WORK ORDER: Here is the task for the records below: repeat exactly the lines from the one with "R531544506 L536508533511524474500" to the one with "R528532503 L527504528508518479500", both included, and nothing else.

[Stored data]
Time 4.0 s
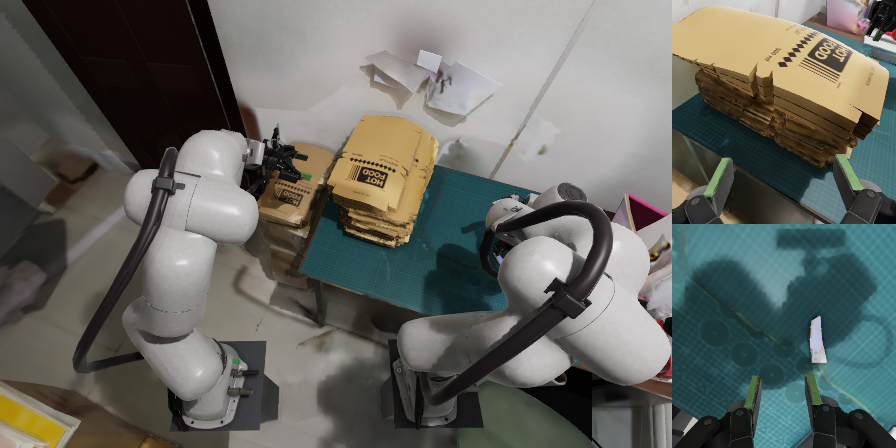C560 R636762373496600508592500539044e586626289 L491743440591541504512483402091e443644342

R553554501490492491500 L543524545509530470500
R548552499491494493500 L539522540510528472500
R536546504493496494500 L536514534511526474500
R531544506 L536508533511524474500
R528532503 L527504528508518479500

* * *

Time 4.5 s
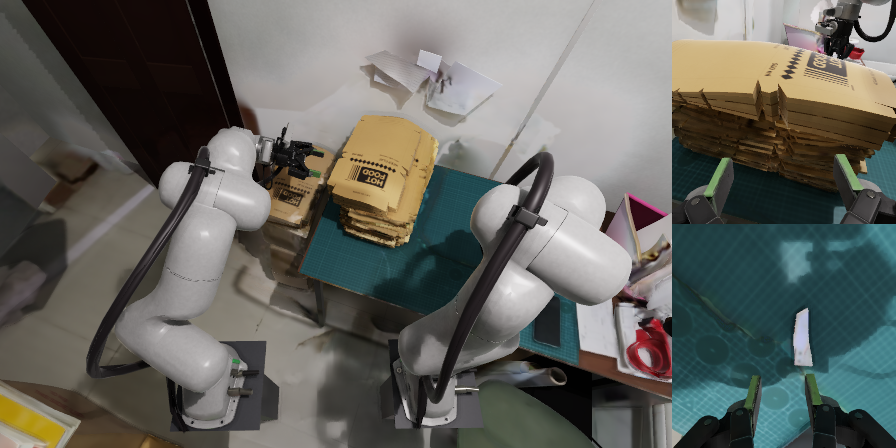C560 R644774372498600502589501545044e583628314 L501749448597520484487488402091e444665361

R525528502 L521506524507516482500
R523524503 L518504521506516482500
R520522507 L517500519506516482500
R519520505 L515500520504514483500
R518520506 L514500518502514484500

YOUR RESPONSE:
R531544506 L536508533511524474500
R528532503 L527504528508518479500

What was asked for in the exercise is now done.